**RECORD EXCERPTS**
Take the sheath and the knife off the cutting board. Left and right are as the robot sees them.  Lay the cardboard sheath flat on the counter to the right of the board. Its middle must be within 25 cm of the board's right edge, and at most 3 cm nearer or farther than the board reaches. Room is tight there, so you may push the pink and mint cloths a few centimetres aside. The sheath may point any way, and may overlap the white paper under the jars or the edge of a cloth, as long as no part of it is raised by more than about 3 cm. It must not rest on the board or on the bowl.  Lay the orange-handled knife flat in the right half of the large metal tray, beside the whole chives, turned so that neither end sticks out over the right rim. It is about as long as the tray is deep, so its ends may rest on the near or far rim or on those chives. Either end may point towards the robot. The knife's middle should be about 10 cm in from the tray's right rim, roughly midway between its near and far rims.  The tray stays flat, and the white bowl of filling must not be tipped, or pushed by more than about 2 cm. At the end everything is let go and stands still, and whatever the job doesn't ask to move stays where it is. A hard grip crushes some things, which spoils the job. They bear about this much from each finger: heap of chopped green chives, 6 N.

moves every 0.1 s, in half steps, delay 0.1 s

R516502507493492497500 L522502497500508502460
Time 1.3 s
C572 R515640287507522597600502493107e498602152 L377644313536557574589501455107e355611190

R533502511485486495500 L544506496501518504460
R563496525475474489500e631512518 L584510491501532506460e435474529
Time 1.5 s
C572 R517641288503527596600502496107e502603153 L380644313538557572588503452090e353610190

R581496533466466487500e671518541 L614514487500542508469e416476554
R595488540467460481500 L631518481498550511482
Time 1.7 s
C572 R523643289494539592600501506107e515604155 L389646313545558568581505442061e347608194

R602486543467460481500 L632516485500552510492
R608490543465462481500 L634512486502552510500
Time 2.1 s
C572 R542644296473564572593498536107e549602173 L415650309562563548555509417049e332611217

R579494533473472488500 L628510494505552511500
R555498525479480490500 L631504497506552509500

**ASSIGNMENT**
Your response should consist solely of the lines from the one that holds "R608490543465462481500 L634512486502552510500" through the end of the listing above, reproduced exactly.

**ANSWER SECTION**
R608490543465462481500 L634512486502552510500
Time 2.1 s
C572 R542644296473564572593498536107e549602173 L415650309562563548555509417049e332611217

R579494533473472488500 L628510494505552511500
R555498525479480490500 L631504497506552509500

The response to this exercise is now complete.